According to Elaine Chiu, the director of the Ron Brown Center, the program will be for students entering their sophomore year of college who may be curious about the legal field.
Students will work on their critical reading and writing skills.
“The idea is to help them work on their skills in a three-week period where they’re just mono-tasking on that,” Chiu said.
Following this, the students will then do a five-week internship with a judge, where they’ll be able to put their skills to work. She said that part of the idea behind the internship is to give students exposure to the legal field earlier.
“New York State courts are fascinating places where so many different types of problems and disputes come into the court system – it’s rarely a boring day there,” Chiu added.
Applying for the grant, Chiu said, was a competitive process.
“You had to dig, come up with a well thought out idea for using the money-just for one year-report to them twice, lay out different ways we should be measured, how would we know if we succeeded in what we said we would do,” she said.
Chiu added that she believes their success with the pipeline program helped them, and said that she’s grateful for the grant, as she’s been wanting to do more new and expansive things.
The new program, Chiu said, will be aimed at students who have been “disserved by their overcrowded, underfunded” high schools and middle schools, which goes back to the core of much of the Ron Brown Center’s work.
Created in 1999, the Ron Brown Center focus on four major objectives:
- Engage in legal studies
- Research issues that affect the lives of disadvantaged and underrepresented people and provide outreach programs to such groups
- Increase the racial and socioeconomic diversity of the legal profession
- Educate law students to be leaders on issues of racial, economic and social justice
Chiu said that with the assistance of law students, the center focuses on diversifying the legal profession, through initiatives such as its “Journal of Civil Rights and Economic Development.”
Another way in which the center accomplishes its mission is through its pipeline program — one of the best in the nation. Chiu said they recently finished up their 11th summer.
According to the center’s website, “To help raise the number of diverse, disadvantaged students in law schools, the Ron Brown Prep Program identifies these students in their college years and offers them early exposure to the study and practice of law.”
During the prep program, students from all over spend two summers at SJU working with academic classes, mentoring, internships, free custom intensive LSAT courses, counseling, luncheons, panels and more. The idea, Chiu said, is to help these students get into law school.
“The [thought] is that a lot of these college students, they have talent, they have the intelligence, and passion for the law—they don’t have the tools,” she said.
The law school community, as well as the undergraduate community, is deeply involved with the program.
According to Chiu, about 12 to 15 faculty members from the law school, and one or two from the University, work with the prep program.
SJU Law’s Dean, Michael Simons, teaches a course in criminal law, Chiu said.

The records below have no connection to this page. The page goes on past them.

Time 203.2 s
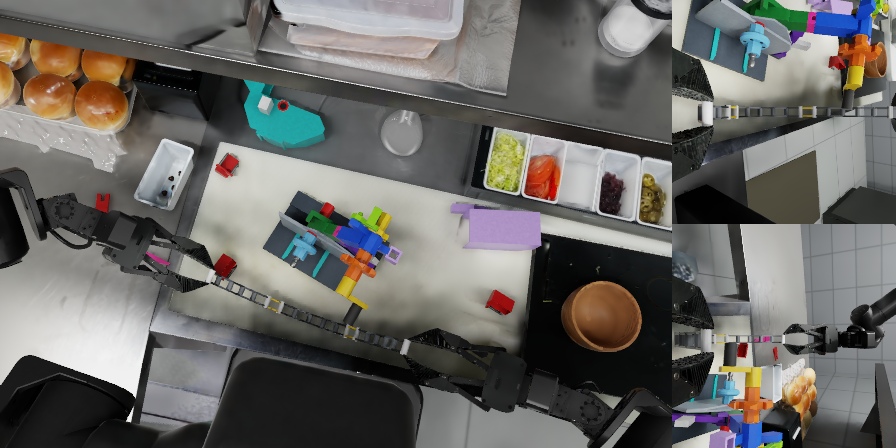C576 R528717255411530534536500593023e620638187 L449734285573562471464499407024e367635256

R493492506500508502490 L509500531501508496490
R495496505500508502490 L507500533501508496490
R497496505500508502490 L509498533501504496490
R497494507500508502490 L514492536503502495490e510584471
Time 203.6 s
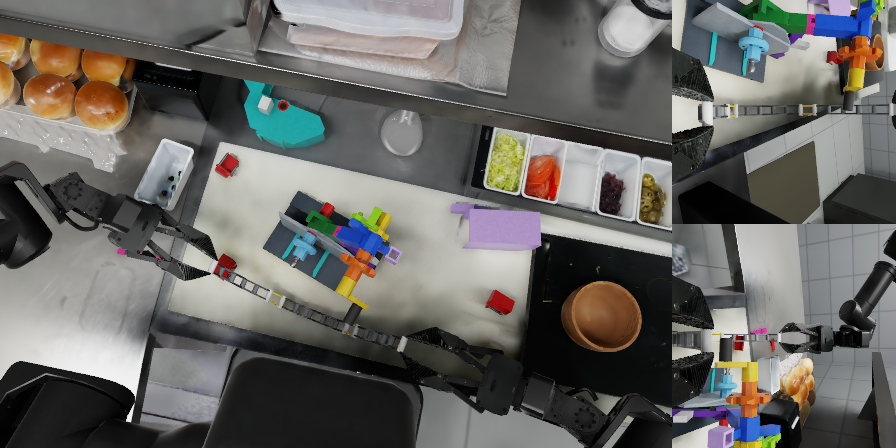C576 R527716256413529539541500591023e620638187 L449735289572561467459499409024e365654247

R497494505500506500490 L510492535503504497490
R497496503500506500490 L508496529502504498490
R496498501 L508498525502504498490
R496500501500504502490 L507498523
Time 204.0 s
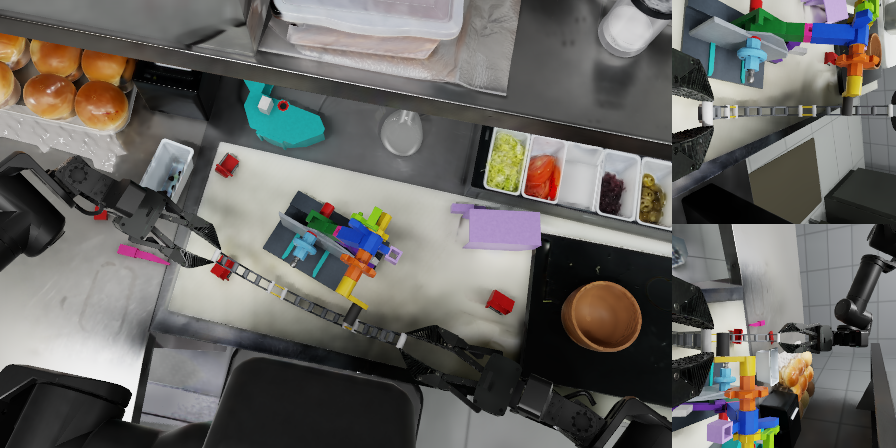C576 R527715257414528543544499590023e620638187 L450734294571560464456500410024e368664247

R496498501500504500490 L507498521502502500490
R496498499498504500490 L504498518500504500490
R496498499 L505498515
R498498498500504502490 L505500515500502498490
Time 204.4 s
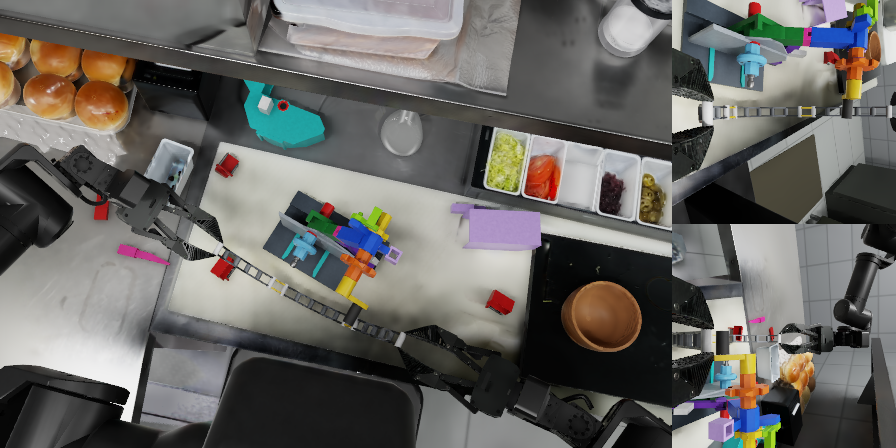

“We run the courses pretty similarly to how we would run a law school course,” she said.
Teaching Assistants (TA’s) who are law students also work with the program. Chiu said that during the three-week program, students get a real feel for what three years of law school is like; right down to the socratic teaching method.

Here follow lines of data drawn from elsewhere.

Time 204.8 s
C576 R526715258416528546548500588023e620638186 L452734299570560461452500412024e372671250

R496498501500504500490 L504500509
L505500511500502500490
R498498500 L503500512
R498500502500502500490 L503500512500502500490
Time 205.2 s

While students from various schools around the country participate in the program, Chiu said that she hopes to see more students from SJU apply for the program.
The application comes out in December she said, and while there is a fee, most students do receive financial assistance.
Participants tell her they feel as if they’ve “climbed a mountain” by the end of the program.
Students, she said, describe it as the “hardest three weeks they’ve ever worked in their life.”
“[It] affirms that they belong in law school,” Chiu said.